The PL/SQL function used for calculating the ROUTE_COST is like this:
create or replace function evaluate_string ( p_string in varchar2 ) return number is l_result number; begin execute immediate 'select '||p_string||' from dual' into l_result; return l_result; end evaluate_string; /
The p_string that is passed into this function is assumed to contain a valid SQL expression. This expression is pasted into a simple query against dual. The result is returned. Usage for example:
select evaluate_string('5*4') from dual / EVALUATE_STRING('5*4') ---------------------- 20
Which is quite silly as it is the exact same thing as
select 5*4 from dual /
The value of this little function is apparent when the query returns an expression we cannot predict. For example:
select ename , sal ||case job when 'SALESMAN' then '+' when 'CLERK' then '*' when 'PRESIDENT' then '/' else '-' end ||((sysdate - hiredate)/25) new_sal from emp /
To know the values for new_sal, we need to dynamically calculate those values from the new_sal expressions, like this:
select ename , evaluate_string(new_sal) new_salary from ( select ename , sal ||case job when 'SALESMAN' then '+' when 'CLERK' then '*' when 'PRESIDENT' then '/' else '-' end ||((sysdate - hiredate)/25) new_sal from emp ) /
Note: this function is wide open to SQL Injection. Be sure to not allow other programs or users to make use of the function or add a test on the value of p_string – for example p_string may not contain the word FROM. Without such measures, someone might abuse the function with calls like:
declare l_result number; begin l_result:= evaluate_string('(select sal from emp where ename=''KING'')'); end; /
thereby getting at our most secret data!
We can now rewrite the query to include filter and order by clauses, finally getting what we want: the quickest route from A to D:
select graph.* , evaluate_string(graph.route_cost) distance from ( select level number_of_transfers , sys_connect_by_path(distance,'+') route_cost , CONNECT_BY_ROOT from_point||sys_connect_by_path(to_point,'/') route from point_connections pc connect by nocycle prior to_point = from_point start with from_point = 'A' -- starting point of the trip ) graph where regexp_like(route,'D$') -- D is the final destination order by distance /
So clearly the quickest way to get from A to D is through C with a total distance of 7.
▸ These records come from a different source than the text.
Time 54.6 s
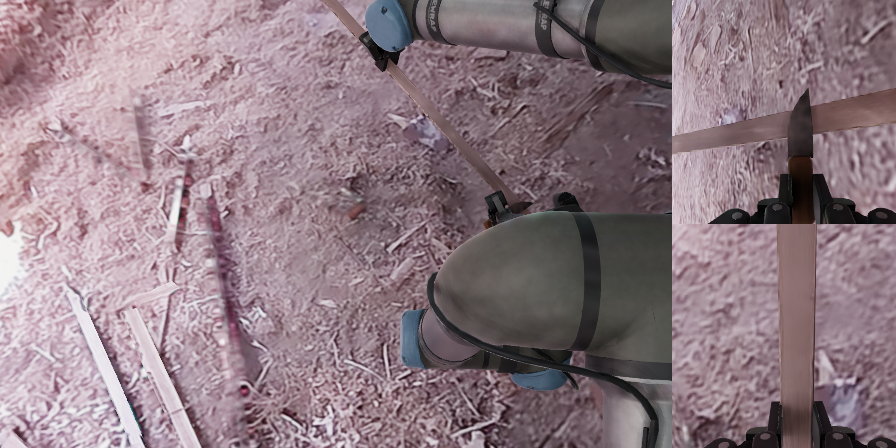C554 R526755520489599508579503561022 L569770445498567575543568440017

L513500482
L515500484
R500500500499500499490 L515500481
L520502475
Eating a little more of the pudding
To prove our approach a little further, let's build a road from E to D. Our graph(ic) now looks like this:
The data in the table CONNECTIONS is changed like this:
If we execute our query again – note: the exact same query as we are interested in finding an answer to the exact same question – we get a new answer. And already this answer is not entirely trivial. What would you think is the quickest way from A to D, just by looking at the picture of the graph? The answer:
So going from A to B to E to D results in the quicket route.
I haven't got a clue as to the performance of this query with larger numbers of points and connections. I would expect we should do anything we can to only start routes at meaningful points and try to stop investigating a route as soon as we know it goes nowhere. Well, that is for later.